55 However, there may be some qualification required of these general statements lest it be thought that the authority of Pemble can be adequately stated at this high level of abstraction.
56 First it is important to recognise that the hypothesis must be both reasonable and available on the evidence.
57 The appellant accepts that it is a necessary requirement before a trial judge can put an alternative hypothesis to the jury, not propounded by the defence, that there be some evidentiary basis for it. In scientific methodology, a hypothesis can be constituted by a proposition merely put forward as a basis for argument, without any assumption to its truth. It can be, in effect, a guess. However, in the jurisprudence of the criminal law discussion of a hypothesis is qualified adjectivally by the notion that it must be 'reasonable'. Accordingly, a trial judge needs to ensure that there is some rational basis in the substratum of evidence, however slight, before suggesting a possibility, contrary to the prosecution case, to the jury.
58 The jury were instructed several times that a reasonable hypothesis inconsistent with the guilt of the appellant required them to acquit the appellant.
59 In this case, it is not as though counsel for the defence expressly disavowed the possibility raised by the trial judge. Rather, it was not in his strategic interest to articulate it before the jury. It was the appellant's case at trial that he was not involved in the murder of his wife and children.
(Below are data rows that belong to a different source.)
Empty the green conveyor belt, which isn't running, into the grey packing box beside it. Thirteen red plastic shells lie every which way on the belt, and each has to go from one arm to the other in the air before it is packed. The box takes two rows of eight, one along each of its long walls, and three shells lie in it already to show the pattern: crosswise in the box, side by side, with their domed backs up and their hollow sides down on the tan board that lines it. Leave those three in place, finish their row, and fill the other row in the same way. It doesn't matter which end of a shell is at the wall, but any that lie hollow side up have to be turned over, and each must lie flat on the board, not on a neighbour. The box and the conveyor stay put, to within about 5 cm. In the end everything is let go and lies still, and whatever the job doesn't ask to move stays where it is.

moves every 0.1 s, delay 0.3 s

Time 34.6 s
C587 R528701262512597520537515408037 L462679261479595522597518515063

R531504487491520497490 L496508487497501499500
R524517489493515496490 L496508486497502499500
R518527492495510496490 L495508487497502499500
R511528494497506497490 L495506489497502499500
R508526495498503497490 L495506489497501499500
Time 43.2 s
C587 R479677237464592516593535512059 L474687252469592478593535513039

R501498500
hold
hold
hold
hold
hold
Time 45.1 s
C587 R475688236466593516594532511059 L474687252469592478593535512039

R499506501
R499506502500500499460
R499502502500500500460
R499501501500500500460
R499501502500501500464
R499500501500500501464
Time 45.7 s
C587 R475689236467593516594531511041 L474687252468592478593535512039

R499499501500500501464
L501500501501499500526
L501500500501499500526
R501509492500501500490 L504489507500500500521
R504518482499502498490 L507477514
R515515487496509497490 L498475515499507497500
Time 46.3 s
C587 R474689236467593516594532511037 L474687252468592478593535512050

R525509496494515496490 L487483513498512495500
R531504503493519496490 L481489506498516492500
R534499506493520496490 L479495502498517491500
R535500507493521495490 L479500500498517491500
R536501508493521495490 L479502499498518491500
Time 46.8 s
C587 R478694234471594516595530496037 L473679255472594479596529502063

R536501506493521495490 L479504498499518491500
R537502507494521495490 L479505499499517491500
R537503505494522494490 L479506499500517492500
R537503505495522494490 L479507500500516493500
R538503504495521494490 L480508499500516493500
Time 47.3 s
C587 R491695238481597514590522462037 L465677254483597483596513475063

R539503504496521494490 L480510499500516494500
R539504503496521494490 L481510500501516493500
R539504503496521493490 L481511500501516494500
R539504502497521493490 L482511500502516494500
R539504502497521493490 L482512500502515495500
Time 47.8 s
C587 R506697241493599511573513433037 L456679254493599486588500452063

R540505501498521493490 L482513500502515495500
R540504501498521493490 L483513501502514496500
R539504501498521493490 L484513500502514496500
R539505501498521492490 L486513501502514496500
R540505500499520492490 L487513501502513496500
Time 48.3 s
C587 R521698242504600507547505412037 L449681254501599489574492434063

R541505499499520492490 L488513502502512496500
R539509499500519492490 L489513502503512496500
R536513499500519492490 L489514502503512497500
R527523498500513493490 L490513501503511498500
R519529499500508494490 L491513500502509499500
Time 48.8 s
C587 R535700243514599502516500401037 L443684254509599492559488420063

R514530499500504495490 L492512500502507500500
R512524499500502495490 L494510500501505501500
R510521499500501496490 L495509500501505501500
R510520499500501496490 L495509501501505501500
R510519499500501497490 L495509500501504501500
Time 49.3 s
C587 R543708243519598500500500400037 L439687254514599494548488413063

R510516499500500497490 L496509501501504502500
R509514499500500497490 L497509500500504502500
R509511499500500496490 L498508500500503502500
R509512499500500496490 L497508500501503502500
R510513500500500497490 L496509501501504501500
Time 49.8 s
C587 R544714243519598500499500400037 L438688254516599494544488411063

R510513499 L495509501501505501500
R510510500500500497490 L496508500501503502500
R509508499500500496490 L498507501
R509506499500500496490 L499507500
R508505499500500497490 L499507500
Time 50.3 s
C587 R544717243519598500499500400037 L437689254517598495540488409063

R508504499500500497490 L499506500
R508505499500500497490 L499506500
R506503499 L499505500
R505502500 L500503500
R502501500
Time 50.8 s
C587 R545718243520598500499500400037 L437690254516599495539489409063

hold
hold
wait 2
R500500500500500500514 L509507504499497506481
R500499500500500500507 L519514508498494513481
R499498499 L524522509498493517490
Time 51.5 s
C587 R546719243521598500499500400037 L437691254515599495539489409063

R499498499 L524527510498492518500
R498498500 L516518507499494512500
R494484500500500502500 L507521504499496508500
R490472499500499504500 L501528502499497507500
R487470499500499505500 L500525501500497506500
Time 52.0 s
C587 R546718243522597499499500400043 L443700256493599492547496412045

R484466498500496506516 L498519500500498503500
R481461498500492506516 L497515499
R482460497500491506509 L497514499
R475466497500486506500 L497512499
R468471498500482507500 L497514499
60 Further, the defence clearly put to the jury the possibility of the murderer being Demi Hwang and the jury, by necessary inference, rejected that alternative hypothesis. Also, the Crown adduced evidence that the police knew of no reprisals against the appellant aimed at his wife and children, or of that method of reprisal. The jury must have accepted that evidence.
61 It is conceded by the appellant that it would be wrong for a trial judge to put a hypothesis which was fanciful or unrealistic: R v Clarke (1995) 78 A Crim R 226 at 230-231 per Hunt CJ at CL. Where the hypothesis has some rational basis then it should be raised by the court, despite the fact that it has not been propounded by the defence: Barca v The Queen (1975) 133 CLR 82 at 104. As Lord Morris of Borth-y-Gest said in Palmer v The Queen [1971] AC 814 at 823:
It is always the duty of the judge to leave to the jury any issue (whether pressed by the defence or not) which on the evidence in the case is an issue fit to be left to them.